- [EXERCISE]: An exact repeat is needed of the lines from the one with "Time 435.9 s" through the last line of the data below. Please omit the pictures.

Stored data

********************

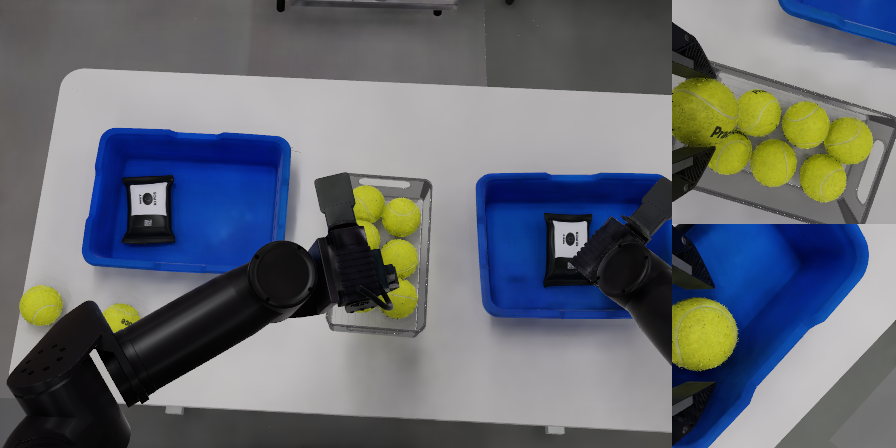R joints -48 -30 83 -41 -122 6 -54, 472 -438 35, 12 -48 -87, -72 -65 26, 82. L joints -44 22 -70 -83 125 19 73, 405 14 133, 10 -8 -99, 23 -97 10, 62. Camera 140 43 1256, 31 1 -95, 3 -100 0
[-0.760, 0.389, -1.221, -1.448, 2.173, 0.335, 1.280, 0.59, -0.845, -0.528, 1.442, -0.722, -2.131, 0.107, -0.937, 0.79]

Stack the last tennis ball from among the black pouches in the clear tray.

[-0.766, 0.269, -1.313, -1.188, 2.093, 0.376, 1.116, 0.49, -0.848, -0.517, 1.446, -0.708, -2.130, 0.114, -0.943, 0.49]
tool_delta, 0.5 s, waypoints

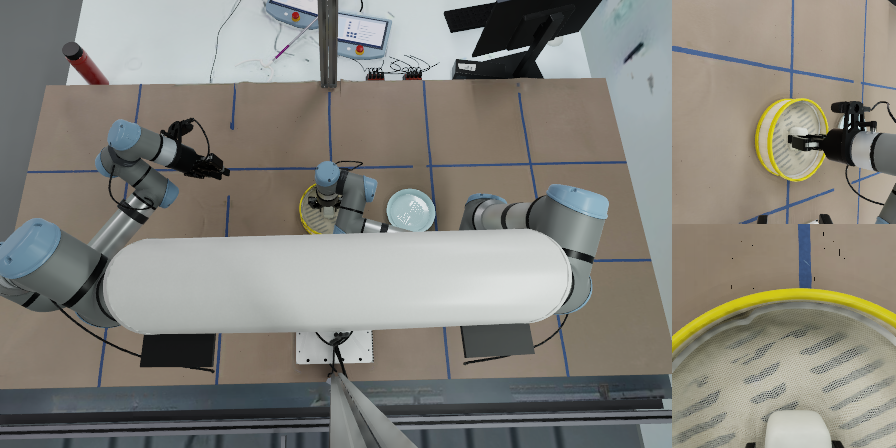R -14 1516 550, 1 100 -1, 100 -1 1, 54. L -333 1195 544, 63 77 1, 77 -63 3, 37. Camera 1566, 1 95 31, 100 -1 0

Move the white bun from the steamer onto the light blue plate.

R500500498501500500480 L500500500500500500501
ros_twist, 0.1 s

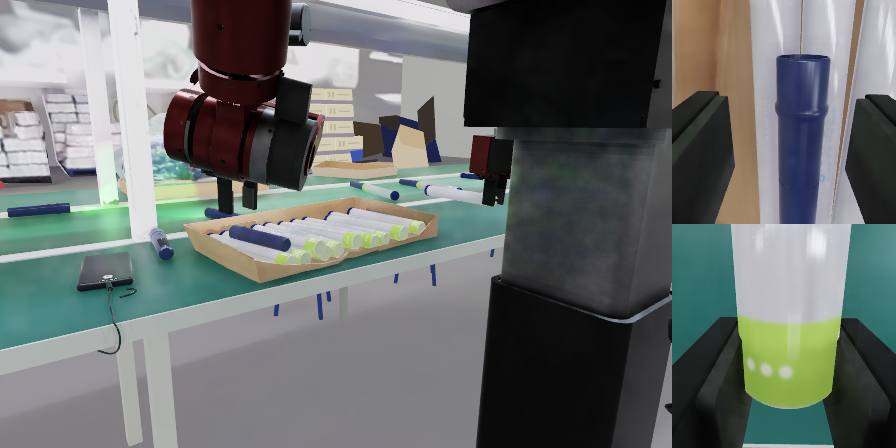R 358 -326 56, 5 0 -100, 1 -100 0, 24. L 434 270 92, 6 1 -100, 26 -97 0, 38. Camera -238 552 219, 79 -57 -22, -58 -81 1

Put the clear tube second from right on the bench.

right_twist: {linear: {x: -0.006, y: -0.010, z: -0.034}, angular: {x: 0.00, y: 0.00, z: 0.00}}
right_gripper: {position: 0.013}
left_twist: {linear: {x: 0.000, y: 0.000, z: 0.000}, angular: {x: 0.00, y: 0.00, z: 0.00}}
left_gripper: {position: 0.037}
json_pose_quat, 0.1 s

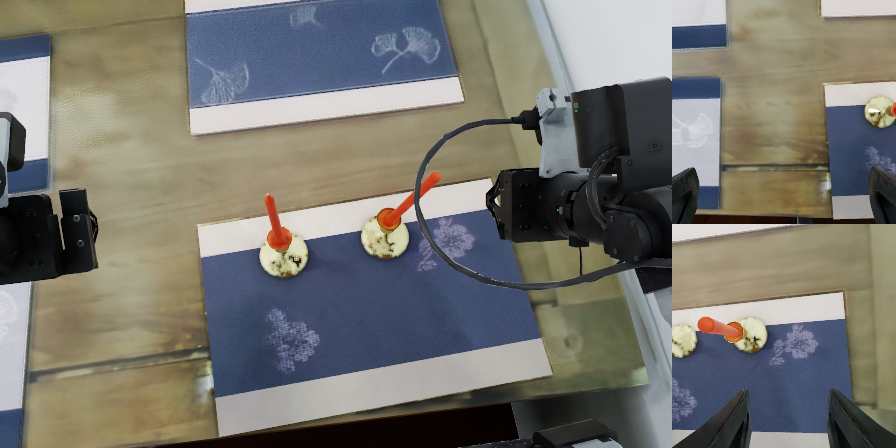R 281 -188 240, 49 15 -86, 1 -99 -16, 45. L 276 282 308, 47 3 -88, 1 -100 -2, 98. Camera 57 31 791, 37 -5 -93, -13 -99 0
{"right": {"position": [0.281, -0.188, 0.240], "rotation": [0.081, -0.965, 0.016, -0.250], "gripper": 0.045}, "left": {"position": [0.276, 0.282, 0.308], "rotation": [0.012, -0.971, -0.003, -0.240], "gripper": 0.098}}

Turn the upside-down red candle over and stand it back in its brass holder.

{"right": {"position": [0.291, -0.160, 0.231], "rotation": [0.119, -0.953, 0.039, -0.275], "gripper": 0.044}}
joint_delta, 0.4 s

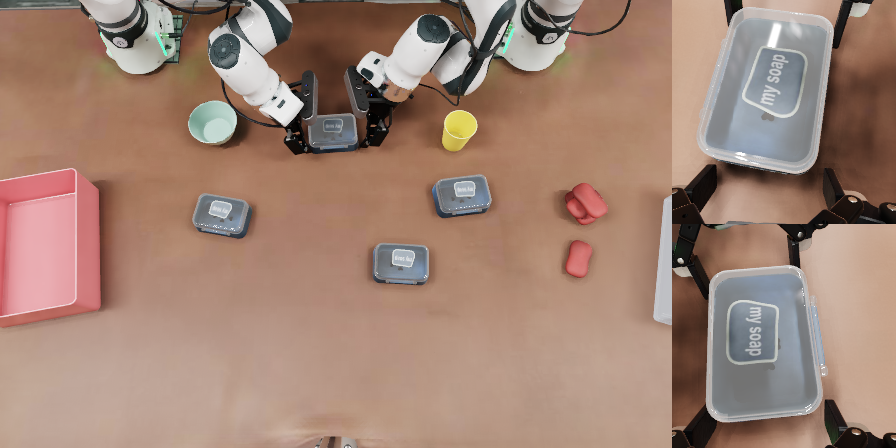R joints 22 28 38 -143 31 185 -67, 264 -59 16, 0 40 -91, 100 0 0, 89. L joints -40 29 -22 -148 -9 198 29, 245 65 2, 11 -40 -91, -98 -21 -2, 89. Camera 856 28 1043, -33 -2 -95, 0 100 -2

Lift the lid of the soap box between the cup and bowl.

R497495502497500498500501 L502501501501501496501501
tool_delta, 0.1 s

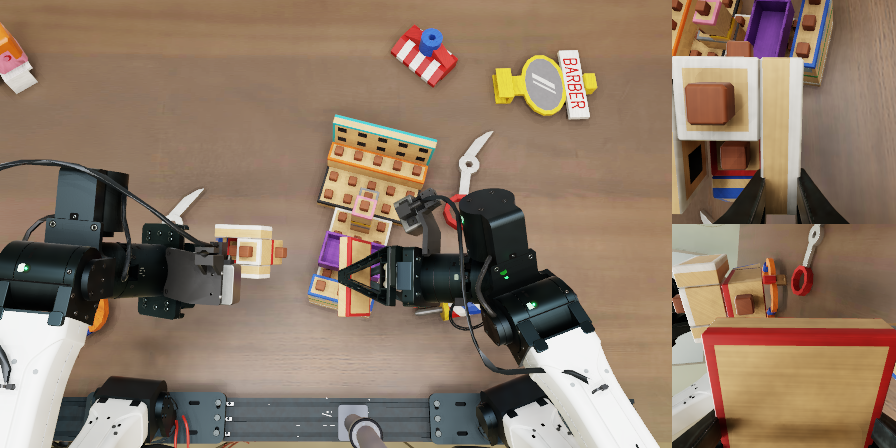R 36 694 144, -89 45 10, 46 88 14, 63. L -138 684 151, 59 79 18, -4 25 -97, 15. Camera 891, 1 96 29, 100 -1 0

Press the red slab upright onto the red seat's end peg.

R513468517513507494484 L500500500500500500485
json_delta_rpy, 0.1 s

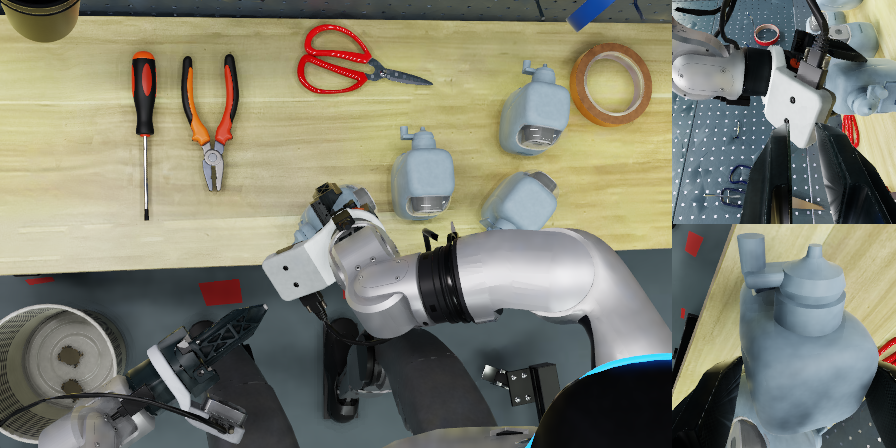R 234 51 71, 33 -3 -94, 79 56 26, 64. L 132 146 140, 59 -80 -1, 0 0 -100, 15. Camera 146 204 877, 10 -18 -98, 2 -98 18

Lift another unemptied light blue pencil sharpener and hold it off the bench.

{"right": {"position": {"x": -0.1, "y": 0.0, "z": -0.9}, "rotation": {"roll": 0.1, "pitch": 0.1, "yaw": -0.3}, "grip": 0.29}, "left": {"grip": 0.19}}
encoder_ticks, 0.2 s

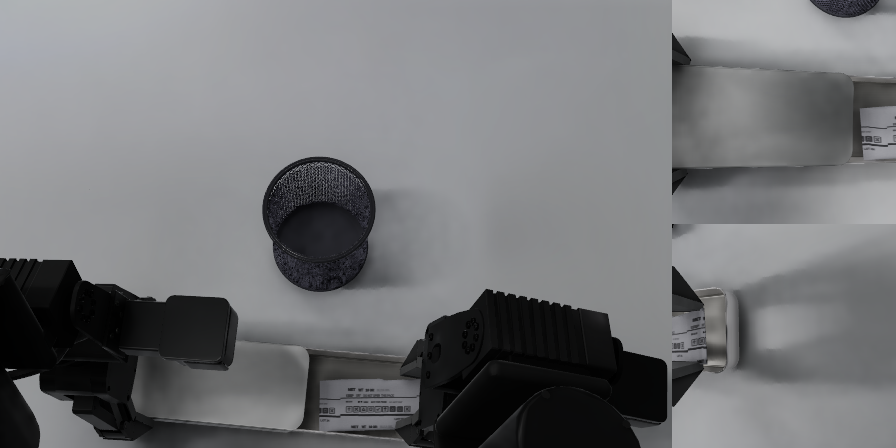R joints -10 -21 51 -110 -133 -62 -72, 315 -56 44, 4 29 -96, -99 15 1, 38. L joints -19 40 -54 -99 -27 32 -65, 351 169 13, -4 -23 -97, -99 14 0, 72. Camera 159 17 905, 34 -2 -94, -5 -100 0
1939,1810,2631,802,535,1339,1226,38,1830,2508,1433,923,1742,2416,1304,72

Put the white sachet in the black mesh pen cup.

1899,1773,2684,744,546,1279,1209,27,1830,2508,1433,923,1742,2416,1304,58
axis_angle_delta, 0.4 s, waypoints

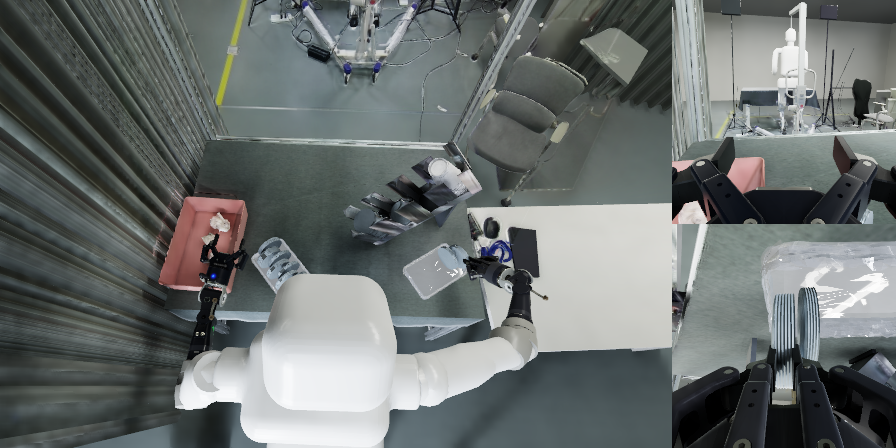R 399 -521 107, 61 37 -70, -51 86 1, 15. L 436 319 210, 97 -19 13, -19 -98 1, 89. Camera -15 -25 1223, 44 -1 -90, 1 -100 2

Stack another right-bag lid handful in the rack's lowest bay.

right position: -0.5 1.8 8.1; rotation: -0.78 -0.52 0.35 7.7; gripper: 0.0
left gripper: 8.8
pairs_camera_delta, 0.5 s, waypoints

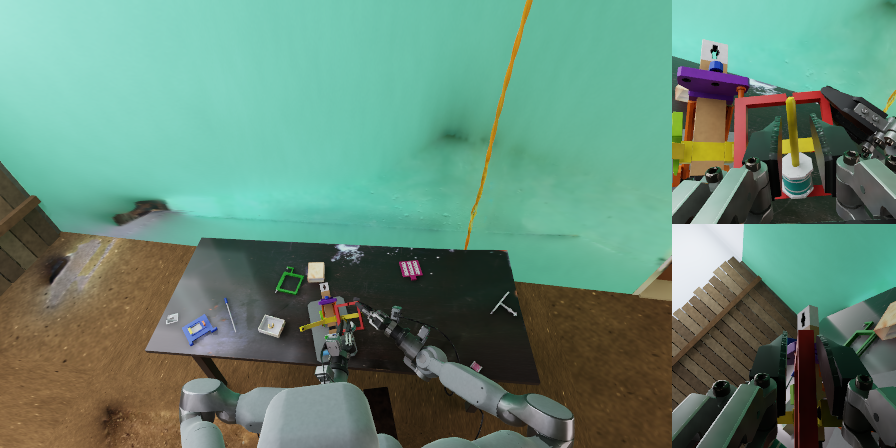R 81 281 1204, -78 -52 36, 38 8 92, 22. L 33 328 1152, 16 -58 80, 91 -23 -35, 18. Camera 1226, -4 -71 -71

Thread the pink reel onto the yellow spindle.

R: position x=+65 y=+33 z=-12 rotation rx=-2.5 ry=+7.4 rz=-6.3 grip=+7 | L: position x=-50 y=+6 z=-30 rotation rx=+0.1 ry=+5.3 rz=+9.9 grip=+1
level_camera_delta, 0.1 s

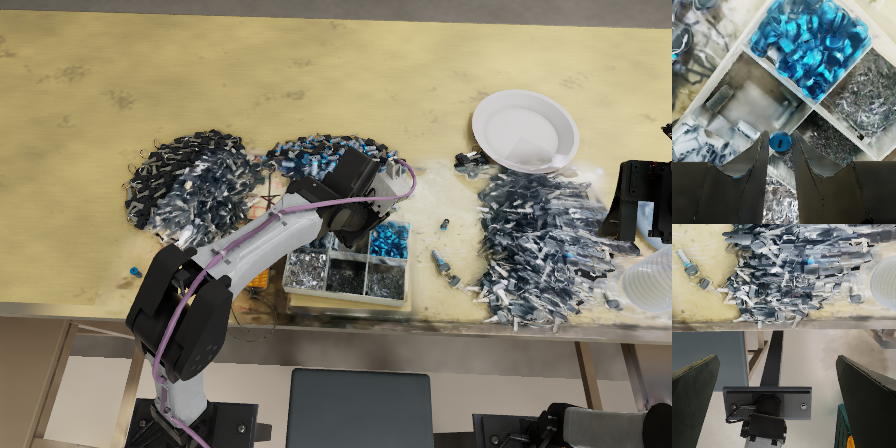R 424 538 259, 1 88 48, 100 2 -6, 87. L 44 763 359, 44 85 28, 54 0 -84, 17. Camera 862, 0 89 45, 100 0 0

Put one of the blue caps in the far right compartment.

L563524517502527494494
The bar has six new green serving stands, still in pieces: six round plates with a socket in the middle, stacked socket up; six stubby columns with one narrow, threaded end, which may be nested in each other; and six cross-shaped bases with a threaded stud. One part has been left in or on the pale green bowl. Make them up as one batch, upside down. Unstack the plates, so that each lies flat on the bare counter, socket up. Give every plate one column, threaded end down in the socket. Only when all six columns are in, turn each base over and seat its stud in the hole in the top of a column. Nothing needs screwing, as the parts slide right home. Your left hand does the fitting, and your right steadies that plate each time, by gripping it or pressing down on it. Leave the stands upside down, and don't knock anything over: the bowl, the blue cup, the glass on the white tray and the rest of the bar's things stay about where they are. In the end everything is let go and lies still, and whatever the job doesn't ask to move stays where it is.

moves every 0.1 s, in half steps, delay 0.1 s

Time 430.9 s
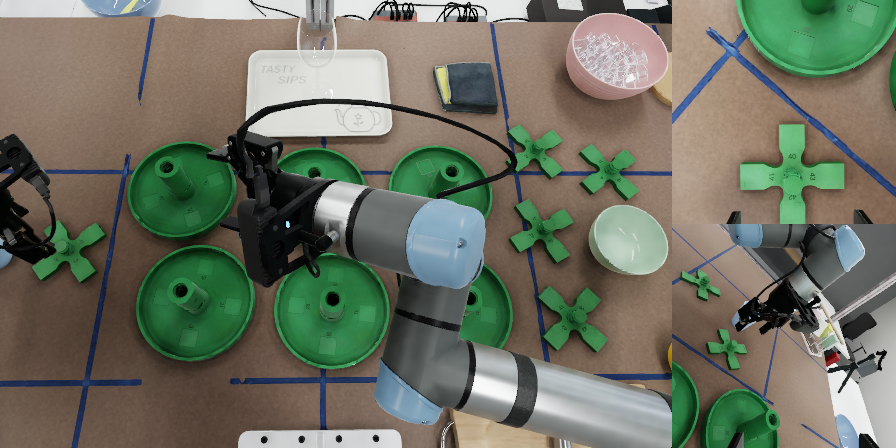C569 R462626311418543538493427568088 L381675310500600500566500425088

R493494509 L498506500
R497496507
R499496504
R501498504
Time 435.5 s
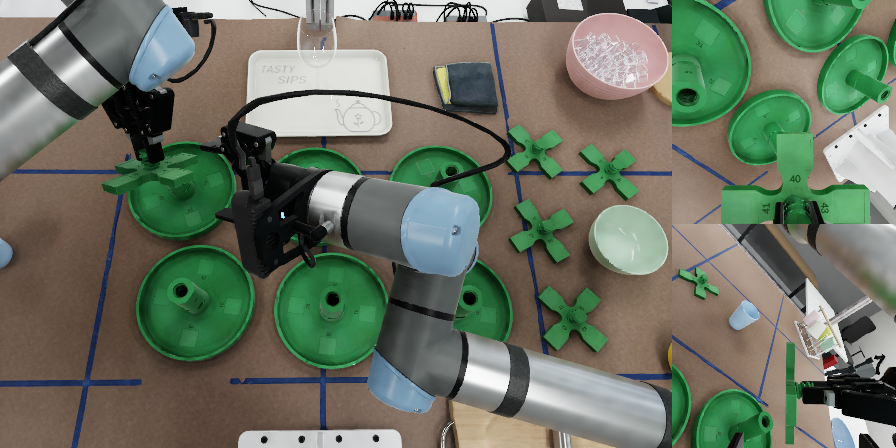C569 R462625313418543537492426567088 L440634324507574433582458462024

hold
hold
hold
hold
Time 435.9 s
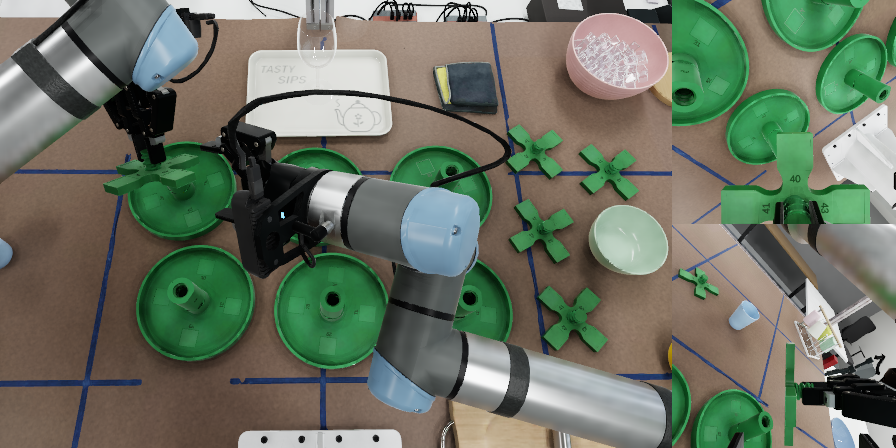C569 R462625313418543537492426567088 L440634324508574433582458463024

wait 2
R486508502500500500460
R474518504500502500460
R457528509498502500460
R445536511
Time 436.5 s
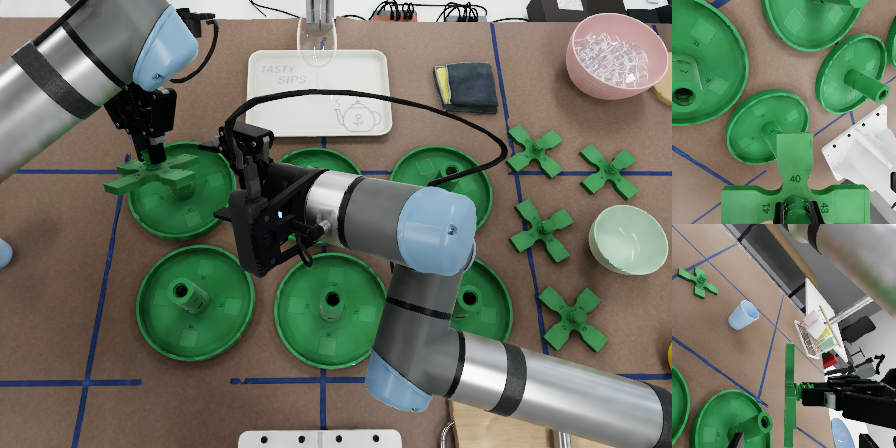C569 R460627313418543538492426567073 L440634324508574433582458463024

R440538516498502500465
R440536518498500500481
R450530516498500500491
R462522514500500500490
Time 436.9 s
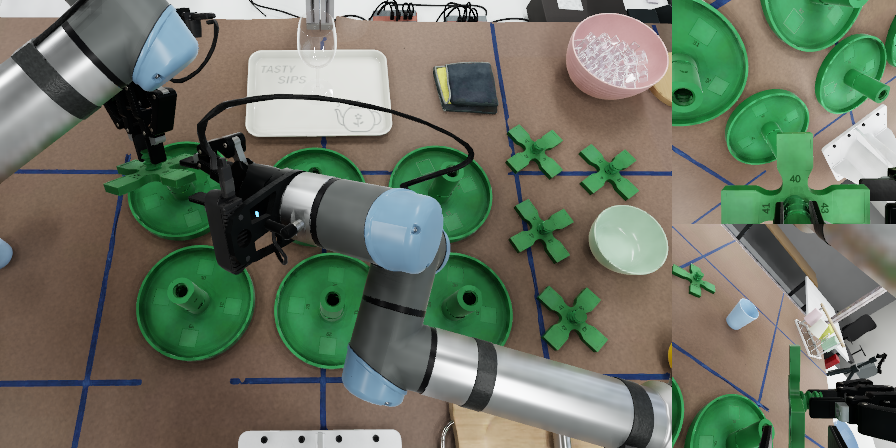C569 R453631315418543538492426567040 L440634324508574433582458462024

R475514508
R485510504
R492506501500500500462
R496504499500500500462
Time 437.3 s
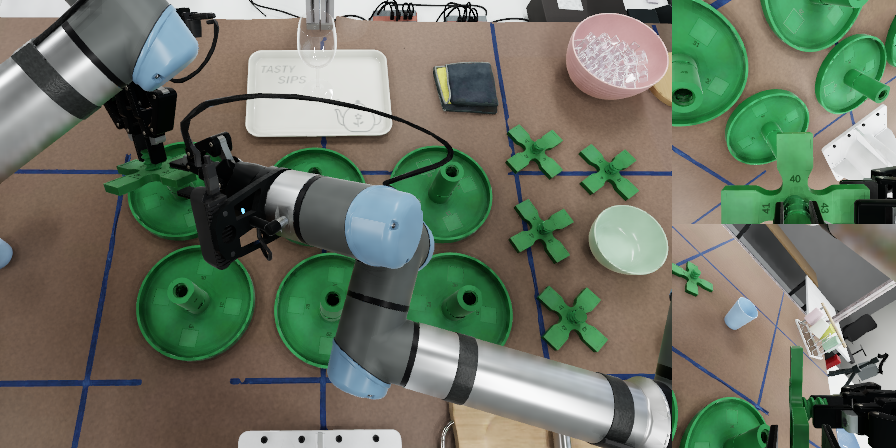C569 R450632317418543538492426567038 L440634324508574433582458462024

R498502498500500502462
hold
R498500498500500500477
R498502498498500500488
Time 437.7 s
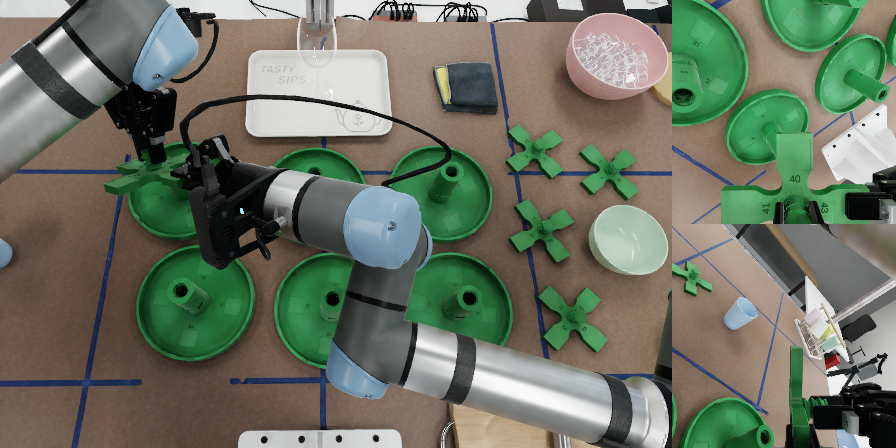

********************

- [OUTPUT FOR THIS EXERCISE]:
Time 435.9 s
C569 R462625313418543537492426567088 L440634324508574433582458463024

wait 2
R486508502500500500460
R474518504500502500460
R457528509498502500460
R445536511
Time 436.5 s
C569 R460627313418543538492426567073 L440634324508574433582458463024

R440538516498502500465
R440536518498500500481
R450530516498500500491
R462522514500500500490
Time 436.9 s
C569 R453631315418543538492426567040 L440634324508574433582458462024

R475514508
R485510504
R492506501500500500462
R496504499500500500462
Time 437.3 s
C569 R450632317418543538492426567038 L440634324508574433582458462024

R498502498500500502462
hold
R498500498500500500477
R498502498498500500488
Time 437.7 s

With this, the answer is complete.